I see several problems with this scheme:
1) xdeltas on gzipped data tend to be very inefficient. A small change in the original data set tends to make the gzip stream radically different.
2) It requires that the user still have the old package on hand to patch
I have a different proposal:
Have the delta-deb contain the full control info, and xdeltas for all of the non config files in the data.tar section. That way the user does not need the original .deb, if they have the package installed, then they just need to download the xdeltas for the installed files and patch them in place.
The package system already knows which files are config files and which are not, and it knows the md5 sums for those files so it can verify that they are correct before patching them with the xdelta.
I have noticed that bsdiff always produced smaller diffs than xdelta, usually more than 10% smaller, sometimes over 80% smaller. Perhaps bsdiff should be used instead? See my blog entry for raw data.

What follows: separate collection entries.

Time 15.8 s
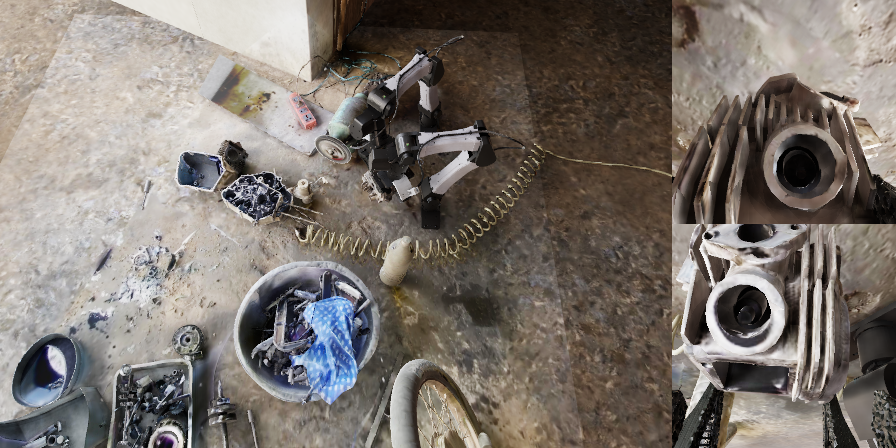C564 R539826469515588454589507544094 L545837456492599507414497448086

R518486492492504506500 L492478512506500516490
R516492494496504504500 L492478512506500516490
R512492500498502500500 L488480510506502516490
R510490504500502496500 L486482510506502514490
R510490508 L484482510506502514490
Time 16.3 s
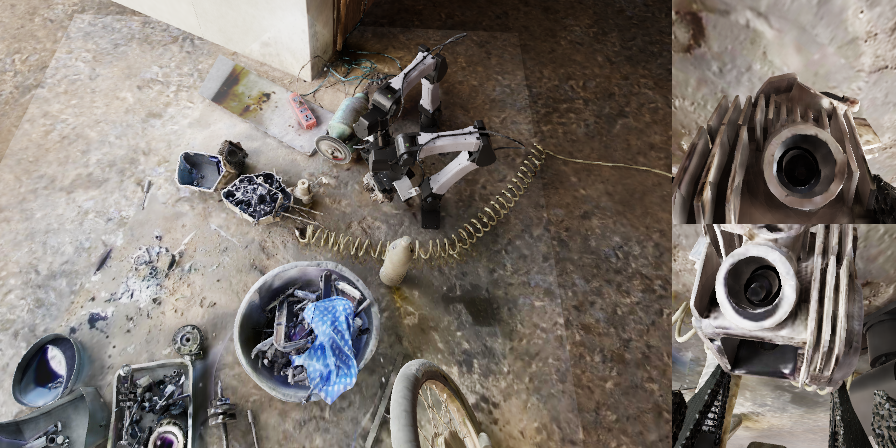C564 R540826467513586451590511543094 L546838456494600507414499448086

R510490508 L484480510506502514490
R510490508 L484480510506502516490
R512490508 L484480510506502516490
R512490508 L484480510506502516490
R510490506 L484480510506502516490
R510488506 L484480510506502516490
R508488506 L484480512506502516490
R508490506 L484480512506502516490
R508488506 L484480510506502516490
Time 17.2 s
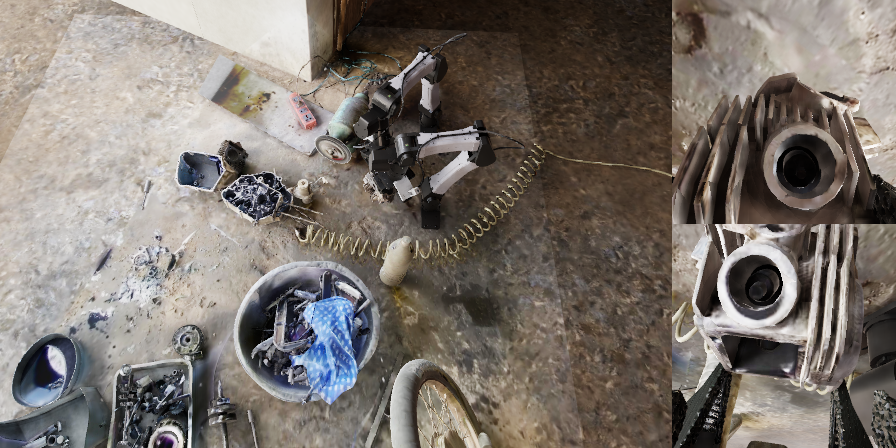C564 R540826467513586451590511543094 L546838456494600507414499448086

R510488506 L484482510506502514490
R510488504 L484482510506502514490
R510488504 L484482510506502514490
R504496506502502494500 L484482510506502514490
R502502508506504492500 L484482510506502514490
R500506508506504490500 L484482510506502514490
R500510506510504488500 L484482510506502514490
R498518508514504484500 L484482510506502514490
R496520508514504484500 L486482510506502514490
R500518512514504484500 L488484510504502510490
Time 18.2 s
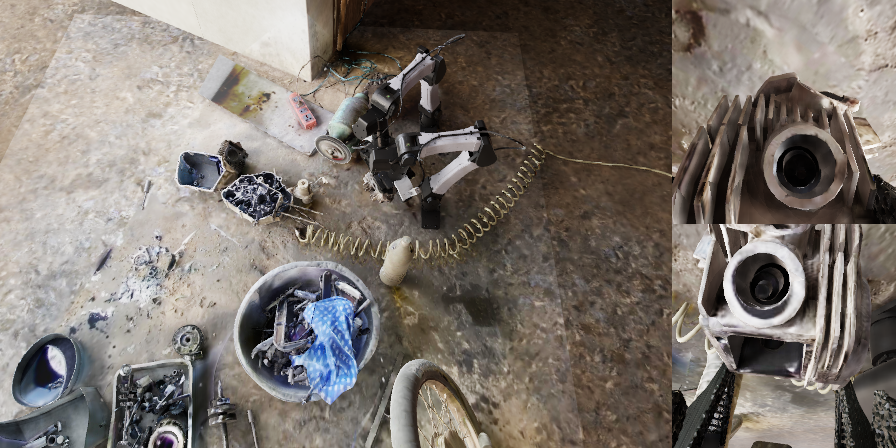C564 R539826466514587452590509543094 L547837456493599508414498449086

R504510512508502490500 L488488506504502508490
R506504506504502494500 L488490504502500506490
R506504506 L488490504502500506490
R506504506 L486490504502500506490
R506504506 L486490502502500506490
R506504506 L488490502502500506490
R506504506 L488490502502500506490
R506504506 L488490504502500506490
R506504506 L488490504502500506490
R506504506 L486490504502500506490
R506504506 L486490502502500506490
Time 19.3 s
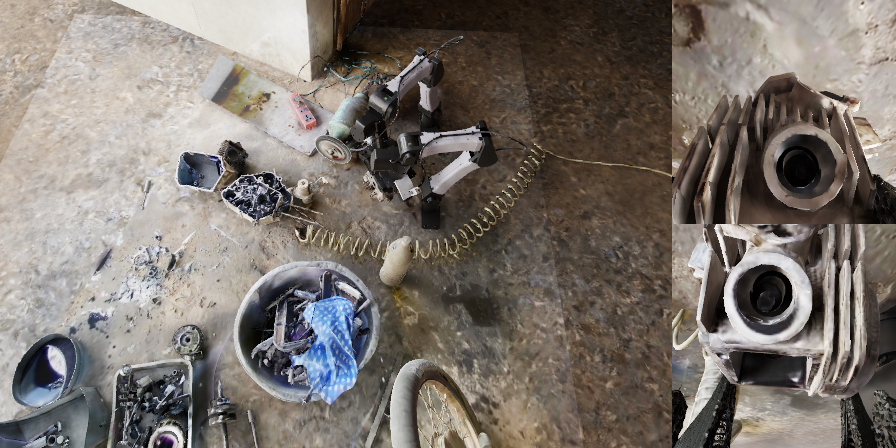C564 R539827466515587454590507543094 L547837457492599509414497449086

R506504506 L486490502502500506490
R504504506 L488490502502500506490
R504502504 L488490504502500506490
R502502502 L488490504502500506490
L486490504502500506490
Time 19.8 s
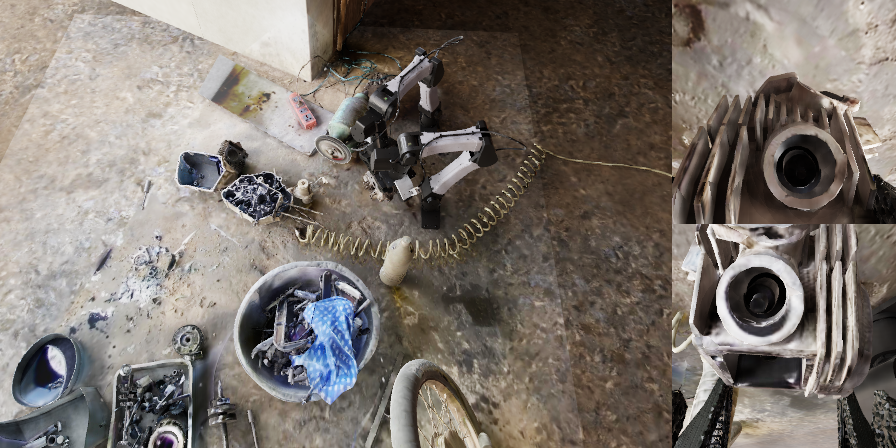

It has been suggested that zsync be used instead. This is similar to the rsync algorithm, but has the advantage of working well with gzipped files created without the --rsyncable option, and does not need any special software running on the server. Also although the zsync system requires .zsync files to put up on the web, these files are small control files, only ~ 1% of the size of the files to be downloaded.
Over the bsdiff/xdelta proposal, this has the advantage that we can put up a single .zsync file for each deb, and users can use zsync to reduce the bandwidth required for download regardless of which package they have. Infact zsync will work with the output of dpkg-repack, so you can use zsync to upgrade installed packages for which we no longer have the orignal deb file.
However, zsync does not currently support the "ar" format used by deb, although it should be "easy" to modify to support this format. Even if it were modified to support ar files, it could not be used for debs packed using bzip2 rather than gzip. Furthermore, while zsync reduces the download by 70%, bsdiff is able to reduce the download by 90-95%. This means that bsdiff would make updating over a 56K modem feasible.
For this reason I propose that we have bsdiff based debdiffs against all the files on the official cd(s). This means that the user can immediately upgrade their Ubuntu install, without worrying about bandwidth. Since they have just installed Ubuntu, the cd will be in the drive with all the deb files needing to be patched. Because the bsdiffs are only against the files on the cd, this will only need an additional ~100MB on the servers.
We may also put up debdiffs against files that have been updated in the last 10 days. This means that people can regularly and efficiently keep their machines up-to-date without need for more than a few extra MB on the servers.
* New: Unfortunately users may not have access to the original deb files on their install cd, as the live cd and install cd are to be merged.
* Also I know that many people believe that zsync could not possibly work effectively on zip files if --rsyncable is not used. However, please read how zsync achieves this in this paper
* It is possible that the Ubuntu debs will be switched from gzip/bzip2 to the 7z format. Although it looks possible to modify zsync to support 7z, this would probably not be an easy task.
It is must-have feature. 17 days after Dapper release there are more then 100Mb of updates to packages that ships on cds.
It is not feasible to add --rsyncable support for 7z as it would negate most of the increased compression from switching to that format from gzip. 7z derives most of it's increased compression from the use of very large dictionaries which require even larger data streams to operate on. --rsyncable causes gzip to to compress small blocks at a time rather than the entire stream, which means even smaller dictionary sizes, and thus compression rates, than normal.